11e dimanche ordinaire, année B

Auteur: Henne Philippe
Temps liturgique: Temps ordinaire
Année liturgique : B
Année: 2011-2012

Jésus est vraiment compliqué.  Pourquoi ne parle-t-il pas comme tout le monde ? Pourquoi parle-t-il en paraboles ? Est-ce qu'il vous viendrait à l'idée, un jour, de demander à table : « ô aimable personne qui m'accompagne dans la vie, ne pourrais-tu me passer un peu de cette poudre blanche qui donne tant de goût aux aliments et qui les protège parfaitement ? » Ce serait plus simple de dire : « passe-moi le sel, s'il te plaît »  Et ce n'est pas fini.  Non seulement Jésus parle en paraboles, mais il donne des explications, en particulier, aux apôtres.  Et pourquoi, s'il vous plaît ? Pourquoi n'ai-je pas le droit de recevoir moi aussi toutes les explications nécessaires ? Pas étonnant que je me sente parfois perdu, si on me cache tout, si on ne me dit rien.   Voyons tout cela calmement. 

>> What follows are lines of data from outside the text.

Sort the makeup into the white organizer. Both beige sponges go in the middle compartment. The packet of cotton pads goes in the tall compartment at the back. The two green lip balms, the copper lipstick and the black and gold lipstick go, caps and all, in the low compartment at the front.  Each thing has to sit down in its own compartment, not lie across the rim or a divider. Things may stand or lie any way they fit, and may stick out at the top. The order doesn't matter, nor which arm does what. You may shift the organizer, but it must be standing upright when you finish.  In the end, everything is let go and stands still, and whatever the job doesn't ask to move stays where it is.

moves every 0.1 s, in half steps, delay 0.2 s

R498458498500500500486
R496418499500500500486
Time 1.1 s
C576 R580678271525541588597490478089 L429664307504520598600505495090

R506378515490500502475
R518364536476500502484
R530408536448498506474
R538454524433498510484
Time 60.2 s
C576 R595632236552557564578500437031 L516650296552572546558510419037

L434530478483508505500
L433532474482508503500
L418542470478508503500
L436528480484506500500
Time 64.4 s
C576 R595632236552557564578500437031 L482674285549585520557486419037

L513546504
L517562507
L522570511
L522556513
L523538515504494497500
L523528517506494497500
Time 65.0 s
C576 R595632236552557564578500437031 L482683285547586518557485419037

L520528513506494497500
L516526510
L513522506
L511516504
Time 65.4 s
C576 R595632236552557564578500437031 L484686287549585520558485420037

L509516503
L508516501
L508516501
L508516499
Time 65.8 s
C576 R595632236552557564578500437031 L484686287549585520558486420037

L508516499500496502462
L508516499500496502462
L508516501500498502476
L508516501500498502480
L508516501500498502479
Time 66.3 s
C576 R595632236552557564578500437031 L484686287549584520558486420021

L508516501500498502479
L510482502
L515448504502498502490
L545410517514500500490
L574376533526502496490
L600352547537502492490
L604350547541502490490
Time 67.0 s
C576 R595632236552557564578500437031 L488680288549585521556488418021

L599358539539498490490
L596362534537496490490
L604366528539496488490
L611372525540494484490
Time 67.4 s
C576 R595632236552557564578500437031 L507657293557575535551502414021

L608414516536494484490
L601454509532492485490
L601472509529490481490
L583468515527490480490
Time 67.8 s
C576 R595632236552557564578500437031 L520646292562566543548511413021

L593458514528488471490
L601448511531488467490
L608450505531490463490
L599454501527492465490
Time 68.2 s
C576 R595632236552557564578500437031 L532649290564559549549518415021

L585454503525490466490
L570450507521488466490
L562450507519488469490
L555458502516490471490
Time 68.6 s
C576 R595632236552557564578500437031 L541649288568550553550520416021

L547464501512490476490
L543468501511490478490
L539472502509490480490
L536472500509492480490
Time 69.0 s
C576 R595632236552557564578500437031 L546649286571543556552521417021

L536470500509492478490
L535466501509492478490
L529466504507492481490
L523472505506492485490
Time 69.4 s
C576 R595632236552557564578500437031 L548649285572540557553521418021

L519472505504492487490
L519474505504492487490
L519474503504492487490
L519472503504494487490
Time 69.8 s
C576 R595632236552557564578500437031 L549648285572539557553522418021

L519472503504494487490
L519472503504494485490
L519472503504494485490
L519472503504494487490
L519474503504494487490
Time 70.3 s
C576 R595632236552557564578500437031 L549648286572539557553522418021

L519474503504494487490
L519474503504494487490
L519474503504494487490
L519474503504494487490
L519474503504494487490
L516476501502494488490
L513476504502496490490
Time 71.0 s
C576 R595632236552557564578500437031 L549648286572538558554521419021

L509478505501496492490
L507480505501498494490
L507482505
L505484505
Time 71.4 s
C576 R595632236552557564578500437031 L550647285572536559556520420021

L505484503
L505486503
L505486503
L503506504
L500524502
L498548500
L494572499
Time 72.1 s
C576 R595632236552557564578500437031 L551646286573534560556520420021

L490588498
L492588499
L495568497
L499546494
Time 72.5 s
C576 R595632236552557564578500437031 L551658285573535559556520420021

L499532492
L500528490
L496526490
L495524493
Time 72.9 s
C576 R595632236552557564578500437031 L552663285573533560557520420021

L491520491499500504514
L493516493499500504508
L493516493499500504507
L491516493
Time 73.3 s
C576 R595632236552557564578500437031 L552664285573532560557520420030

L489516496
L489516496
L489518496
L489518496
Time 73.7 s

Commençons par les paraboles.  Les paraboles sont de petites histoires qui cachent ou qui révèlent de profondes vérités sur l'homme et son destin.  Ce n'est pas comme les fables.  Prenons les fables de La Fontaine, le renard et le corbeau, par exemple.  C'est comme une petite pièce de théâtre qui illustre les dégâts de la flatterie.  C'est amusant, c'est vivant, c'est plus amusant qu'une homélie.  Mais une fois qu'on a entendu l'histoire, bon, ça va, ça suffit, on a compris.  Par contre, une parabole se médite toute la vie.  Regardez la première de ce jour.  « Qu'il dorme ou qu'il se lève, la semence germe et grandit ».  On ne lit pas, on ne comprend pas, on ne médite pas cette phrase de la même façon quand on a sept ou septante-sept ans.  « Qu'il dorme ou qu'il se lève, la semence germe et grandit » : à sept ans, le plus effrayant, c'est de se lever et de travailler, au lieu de jouer.  A septante-sept ans, la semence ne grandit plus, la plante se fane peu à peu, et c'est avec envie et admiration que l'on voit les plus jeunes se développer, rayonner de vie et de vigueur.  C'est le cycle de la vie qui est ici évoqué en peu de mots.  Non, on ne lit pas de la même façon une parabole à sept ou à septante-sept ans.  C'est qu'il y a des vérités tellement fines, tellement profondes que l'on n'ose pas les révéler à n'importe qui, n'importe comment.  Je me suis senti un jour comme violé quand une personne a tellement insisté et m'a tellement manipulé que j'étais comme obligé d'expliquer quand et comment j'ai rencontré Jésus.  C'est ma vie.  C'est le plus intime de ma vie.  Je l'ai parfois raconté, c'est vrai, mais uniquement à des personnes avec lesquelles j'étais en grande intimité et confiance.  Il y a des choses trop belles pour être jetées comme cela au grand public, dans les journaux, à la télé, sur le net.  L'amour que Jésus a pour chacun d'entre nous est tellement beau, tellement grand qu'il ne peut pas être jeté n'importe comment, n'importe où, à n'importe qui.  Il doit tout d'abord être vécu, il doit tout d'abord être ressenti. 
Et c'est sans doute la raison pour laquelle Jésus explique davantage de choses aux apôtres.  C'est parce qu'ils ont beaucoup marché ensemble.  Ils ont eu faim, ils ont eu chaud, ils ont connu la fatigue, le découragement, la joie d'être accueillis, l'humiliation d'être rejetés.  Ils ont partagé beaucoup de choses ensemble, des choses simples, des choses vraies, pas des choses intellectuelles, de belles discussions sur l'amour et la solidarité.  Cela, ils l'ont vécu, l'amour et la solidarité quand ils marchaient le soir sous une pluie battante, quand ils cherchaient le midi un peu d'eau sous un soleil brûlant.  Il y avait une telle solidarité entre eux, une telle connivence que Jésus pouvait leur parler de son Père qui est dans les cieux.  Les apôtres ne comprenaient pas, mais ils sentaient que c'était sérieux et ils ne se sont pas moqués de Jésus parce qu'il disait des choses incompréhensibles. 
Et c'est là sans doute le cheminement qui  nous est proposé aujourd'hui au cours de cette Eucharistie, de nous laisser impressionner par  Jésus, d'admettre que nous ne comprenons pas, mais que nous sentons qu'il se passe ici quelque chose d'important, quelque chose qui dépasse notre intelligence.  Alors, nous pourrons lui dire : « Merci, Jésus, pour tout ce que tu m'as dit et que tu me dis encore, je sens que c'est parce que tu m'aimes tellement et que tu me fais tellement confiance ».